Monday, February 17, 2014

Another Record for Obama

While Obama entered office promising to limit the practice, the State Department’s professional association says the rate of political appointees [for ambassadorships] reached an unprecedented level of 53 percent, once Obama began serving his second term in January 2013.

[...]

Under previous administrations, Republican and Democrat alike, that rate fluctuated between 27 and 38 percent.

  RT
Which is bad enough.  It seems like an ambassador ought to be an expert on the country to which he or she is appointed.  But what do I know?

The big-donor ambassadors are good enough, though, aren’t they?
Obama former ambassador to Luxemburg, Cynthia Stroum [wealthy venture capitalist and bundler for Obama coffers], left the diplomatic mission in disarray.

In February 2011, she was forced to step down from the post after a scathing State Department report said she brought “major elements of Embassy Luxembourg to a state of dysfunction.”

[...]

Following Stroum’s dismissal, the State Department decided to stop issuing such de facto reports on ambassadors.

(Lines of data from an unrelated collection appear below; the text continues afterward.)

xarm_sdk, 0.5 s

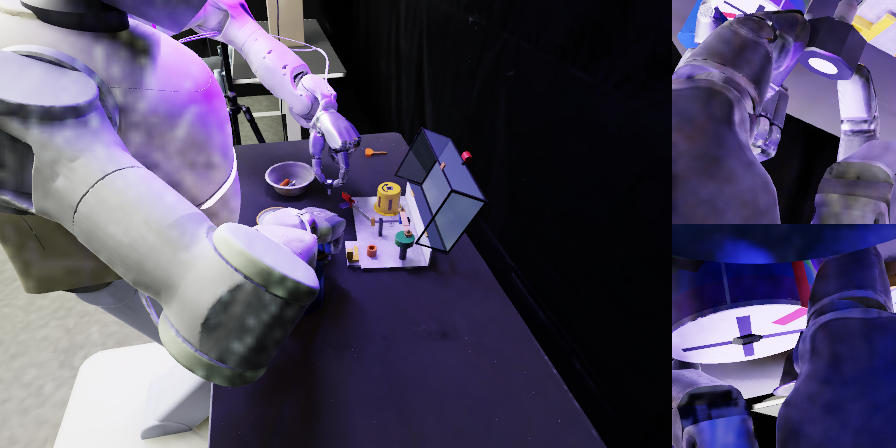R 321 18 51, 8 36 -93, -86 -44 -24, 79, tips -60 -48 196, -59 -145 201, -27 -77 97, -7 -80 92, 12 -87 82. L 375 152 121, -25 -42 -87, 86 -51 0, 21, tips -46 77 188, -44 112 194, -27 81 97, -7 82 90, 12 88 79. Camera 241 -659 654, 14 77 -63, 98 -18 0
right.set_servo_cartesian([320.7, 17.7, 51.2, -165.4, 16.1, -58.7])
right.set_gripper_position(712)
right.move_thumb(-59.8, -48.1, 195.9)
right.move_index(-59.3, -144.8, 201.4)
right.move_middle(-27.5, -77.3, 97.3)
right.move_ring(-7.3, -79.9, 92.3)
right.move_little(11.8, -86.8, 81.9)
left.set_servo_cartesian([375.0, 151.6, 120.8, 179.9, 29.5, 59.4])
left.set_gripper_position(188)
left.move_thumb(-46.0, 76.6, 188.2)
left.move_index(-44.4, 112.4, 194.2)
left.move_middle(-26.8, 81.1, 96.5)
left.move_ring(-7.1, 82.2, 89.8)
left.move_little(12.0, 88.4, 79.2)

During Obama's first term, other political appointees in Malta, [...] Kenya and the Bahamas were also forced to step down over management issues, the UK’s Independent newspaper reports.

[...]

George Tsunis, CEO of Chartwell Hotels, who raised about $1.3 million for Obama and the Democratic Party, raised more than a few eyebrows at his hearing to be confirmed as ambassador to Norway.

Having admitted he’d never actually visited the country, he then went on to refer to Prime Minister Erna Solberg as president of the country and suggested that the conservative Progress Party, which is part of the ruling coalition, was a “fringe element” that “spewed hatred.”

[...]

Noah Bryson Mamet, who was picked to be US ambassador to Argentina, shocked the Senate Foreign Relations Committee earlier this month by admitting he had never actually been to the country and could not speak Spanish.

[...]

Obama’s pick for US envoy to Hungary, Colleen Bell, fared no better. Having served as a producer for the TV soap opera The Bold and the Beautiful, Bell was unable to answer fundamental questions regarding US strategic interests in Hungary.

[...]

Writing for Politico, James Bruno, a retired Foreign Service officer, noted the clear bilateral experience gap.

“For the purposes of comparison, Norway’s ambassador to the Washington is a 31-year Foreign Ministry veteran. Hungary’s ambassador is an economist who worked at the International Monetary Fund for 27 years,” he said.

Bruno said you can chalk up the resume imbalance to one simple fact: “The United States is the only industrialized country to award diplomatic posts as political spoils, often to wealthy campaign contributors in an outmoded system that rivals the patronage practices of banana republics, dictatorships and two-bit monarchies.”
I think that’s us. ...but hey, do what you want...you will anyway.